2.  Al `Adl (keadilan)
Keadilan versi mereka adalah menolak takdir karena menetapkannya berarti Allah menzholimi hambanya. Imam Ibnu Abil Izz Al-Hanafy berkata: ” mengenahi Al `Adl mereka menutupi dibaliknya pengingkaran takdir. Mereka mengatakan Allah tidak menciptakan keburukan dan tidak menghukum dengan adanya perbuatan jahat, karena jika Allah menciptakan kejahatan kemudian menyiksa mereka atas kejahatan mereka, itu artinya Allah zholim, padahal Allah adil dan tidak zholim. Sebagai konsekuensinya mereka menyatakan dalam (kekuasaan) kerajaan Allah terjadi hal-hal yang tidak diinginkan Allah. Allah menginginkan sesuatu tetapi hal itu tidak terjadi. Sebab kesesatan mereka ini adalah karena ketidak mampuan mereka membedakan antara iradah kauniyah dengan iradah syar`iyah.
Paham ini dalah paham Qadriah yang dianjurkan Ma`bad dan Ghailan. Tuhan kata Wasil bersifat bijksana dan adil. Ia tak dapat berbuat jahat dan zhalim. Tidak mungkin tuhan menghendaki manusia berbuat hal-hal yang bertentangan dengan perintahnya. Dengan demikian manusia lah sendiri yang mewujudkan perbuatan baik dan jahat, iman dan kafir serta patuh dan tidak patuhnya kepada tuhan. Atas perbuatan-perbuatan ini manusia memperoleh balasannya. Dan untuk mewujudkan perbutan itu tuhan memberikan daya dan kekuatan kepadanya. Tidak mungkin tuhan menurunkan perintah kepada manusia untuk berbuat sesuatu kalau manusia tidak punya daya dan kekuatan untuk berbuat.
3.  Al-Wa’ d wa al-Wa’id
Maknanya orang yang berbuat dosa besar jika belum bertaubat sebelum meninggal, pasti kekal di neraka dan tidak ada syafa`at baginya. Ibnu Taimiyah berkata : “Di antara pokok ajaran Mu`tazilah bersama Khawarij adalah terlaksananya ancaman di akhirat dan bahwasanya Allah tidak menerima syaf`at bagi pelaku dosa besar serta tak satupun pelaku dosa besar keluar dari neraka. Mereka mengatakan jika Allah mengancam hamba-hambanya dengan suatu ancaman maka Allah wajib menyiksanya dan tidak boleh mengingkari janji-Nya. Allah tidak memberi maaf dan ampunan bagi yang dikehendaki-Nya dan tidak pula mengampuni pelaku dosa besar yang tidak bertubat.”

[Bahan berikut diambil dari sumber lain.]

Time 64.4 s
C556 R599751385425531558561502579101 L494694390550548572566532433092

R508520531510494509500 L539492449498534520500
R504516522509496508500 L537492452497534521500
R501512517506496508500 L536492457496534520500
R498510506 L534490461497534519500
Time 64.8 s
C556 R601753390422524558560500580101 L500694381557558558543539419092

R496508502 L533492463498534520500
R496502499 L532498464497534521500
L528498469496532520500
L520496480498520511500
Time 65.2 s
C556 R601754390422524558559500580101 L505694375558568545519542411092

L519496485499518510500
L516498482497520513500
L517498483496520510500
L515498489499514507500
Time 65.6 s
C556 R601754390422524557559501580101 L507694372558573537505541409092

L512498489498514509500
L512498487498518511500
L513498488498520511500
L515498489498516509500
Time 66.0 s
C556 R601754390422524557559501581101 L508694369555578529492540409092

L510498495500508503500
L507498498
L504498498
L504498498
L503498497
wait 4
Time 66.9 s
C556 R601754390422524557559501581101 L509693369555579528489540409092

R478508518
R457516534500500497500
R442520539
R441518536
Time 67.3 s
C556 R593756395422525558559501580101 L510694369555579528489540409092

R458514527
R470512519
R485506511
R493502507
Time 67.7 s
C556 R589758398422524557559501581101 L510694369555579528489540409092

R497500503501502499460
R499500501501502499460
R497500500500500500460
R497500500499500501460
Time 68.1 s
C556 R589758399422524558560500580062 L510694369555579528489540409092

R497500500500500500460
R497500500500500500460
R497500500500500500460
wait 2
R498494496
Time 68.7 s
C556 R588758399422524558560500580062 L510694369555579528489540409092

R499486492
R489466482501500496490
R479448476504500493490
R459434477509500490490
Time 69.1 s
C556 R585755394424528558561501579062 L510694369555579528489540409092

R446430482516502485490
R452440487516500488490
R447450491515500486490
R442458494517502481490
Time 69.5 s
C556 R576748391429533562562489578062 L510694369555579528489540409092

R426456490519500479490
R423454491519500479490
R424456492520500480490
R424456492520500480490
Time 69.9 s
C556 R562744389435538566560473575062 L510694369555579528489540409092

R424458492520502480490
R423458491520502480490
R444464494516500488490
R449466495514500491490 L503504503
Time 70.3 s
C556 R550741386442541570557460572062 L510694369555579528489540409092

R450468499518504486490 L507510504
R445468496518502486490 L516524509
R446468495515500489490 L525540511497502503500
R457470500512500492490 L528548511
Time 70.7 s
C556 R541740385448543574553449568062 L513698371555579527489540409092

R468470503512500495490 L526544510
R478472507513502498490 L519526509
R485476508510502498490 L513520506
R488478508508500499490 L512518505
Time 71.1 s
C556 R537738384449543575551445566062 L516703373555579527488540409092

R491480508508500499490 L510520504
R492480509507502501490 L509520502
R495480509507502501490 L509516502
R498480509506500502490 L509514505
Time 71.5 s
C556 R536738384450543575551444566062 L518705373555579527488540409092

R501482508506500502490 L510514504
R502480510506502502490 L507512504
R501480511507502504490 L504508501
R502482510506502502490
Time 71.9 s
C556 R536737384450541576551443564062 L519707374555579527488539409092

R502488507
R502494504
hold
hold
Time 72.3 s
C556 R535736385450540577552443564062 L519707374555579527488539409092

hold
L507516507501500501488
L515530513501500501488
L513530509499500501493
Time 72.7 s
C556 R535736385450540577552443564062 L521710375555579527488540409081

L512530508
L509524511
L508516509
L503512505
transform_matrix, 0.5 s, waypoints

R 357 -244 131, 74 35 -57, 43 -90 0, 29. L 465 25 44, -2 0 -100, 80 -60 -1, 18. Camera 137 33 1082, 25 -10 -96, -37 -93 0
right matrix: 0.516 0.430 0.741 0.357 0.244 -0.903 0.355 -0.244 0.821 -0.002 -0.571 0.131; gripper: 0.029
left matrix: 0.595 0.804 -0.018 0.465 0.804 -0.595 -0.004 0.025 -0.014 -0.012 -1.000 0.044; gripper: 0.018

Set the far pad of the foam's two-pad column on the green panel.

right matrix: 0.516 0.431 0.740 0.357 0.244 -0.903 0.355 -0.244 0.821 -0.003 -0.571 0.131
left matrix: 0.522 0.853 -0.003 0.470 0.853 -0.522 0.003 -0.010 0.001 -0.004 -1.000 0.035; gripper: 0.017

4.  Al- Manzilah bain Al- Manzilatain
Imam Ibnu Abil ‘Izz berkata : “Adapun  manzilah bain manziltain menurut mereka  adalah pelaku dosa besar keluar dari iman dan tidak masuk dalam kekafiran.”
Menurut ajaran ini, orang yang berdosa besa bukan kafir, sebagaimana disebutkan oleh kaum Khawarij, dan bukan pula mu’min sebagaimana di katakan kaum Murji` ah, tetapi  fasik yang menduduki posisi antara mu’min dan kafir. Kata mukmin, dalam pendapat Wasil, merupkan sifat baik dan nama pujian yang tak dapat diberikan kepada fasik, dengan dosa besanya. Tetapi predikat kafir juga tidak dapat pula diberikan kepadanya, karena di balik dosa besar ia masih mengucapkan shahadat dan mengerjakan perbuatan baik. Orang serupa ini jika mati belum bertaubat, akan kekal dalam neraka, hanya  siksaan yang di terima lebih ringan dari siksaan yang diterima kafir.
5.  Amar Ma`ruf Nahi Munkar
Imam Ibnu Abil ‘Izz berkata: ”adapun amar makruf nahi mungkar, mereka berkata: ” kita wajib menyuruh orang selain kita untuk melaksanakan hal yang di perintahkan kepada kita dan mewajibkan mereka dengan apa yang wajib kita kerjakan.” Diantara kandungnnya adalah boleh memberontak dengan senjata melawan penguasa yang dholim.”


III
KESIMPULAN

Secara harfiah Mu’tazilah adalah berasal dari I’tazala yang berarti berpisah. Aliran Mu’tazilah (memisahkan diri) muncul di basra, irak pada abad 2 H. Kelahirannya bermula dari tindakan Wasil bin Atha (700-750 M) berpisah dari gurunya Imam Hasan Al-Bashri karena perbedaan pendapat. Wasil bin Atha berpendapat bahwa muslim berdosa besar bukan kafir yang berarti ia fasiq.
Semua aliran teologi dalam Islam, baik Asy’ ariah, Matudiniah dan Mu’tazilah sama-sama mempergunakan akal dalam menyelesaikan persoalan teologi yang timbul di kalangan umat Islam. Perbedaan aliran-aliran itu ialah perbedaan dalam derajat kekuatan yang diberikan kepada akal. Mu’ tazilah berpendapat bahwa akal mempunyai daya yang kuat, Asy’ ariah sebaliknya berpendapat bahwa akal mempunyai daya yang lemah.
Semua aliran berpegang kepada wahyu. Perbedaan yang terdapat antara aliraran-aliran itu hanyalah perbedaan dalam interpretasi mengenai teks ayat-ayat al-Qur’an dan Hadits. Perbedaan interpretasi itu yang menimbulkan aliran-aliran yang berlainan dan melahirkan mazhab Hanafi, mazhab Maliki, mazhab Syafi’ i dan mazhab Hambali.
Pada hakikatnya semua aliran tersebut tidak keluar dari Islam, tetapi tetap dalam Islam. Dengan demikian tiap orang Islam bebas memilih salah satu dari aliran-aliran teologi tersebut, yaitu aliran mana yang sesuai dengan jiwa dan pendapatnya. Nabi Muhammad SAW : “Perbedaan paham dikalangan umatku membawa rahmat.”

IV
DAFTAR PUSTAKA

1.        DR. Abdul Rozak,M.Ag. dan DR. Rosihon Anwar,M.Ag. Ilmu Kalam, Pustaka Setia, Bandung.
2.        Harun Nasution. Teologi Islam, Penerbit Universitas Indonesia, 2008.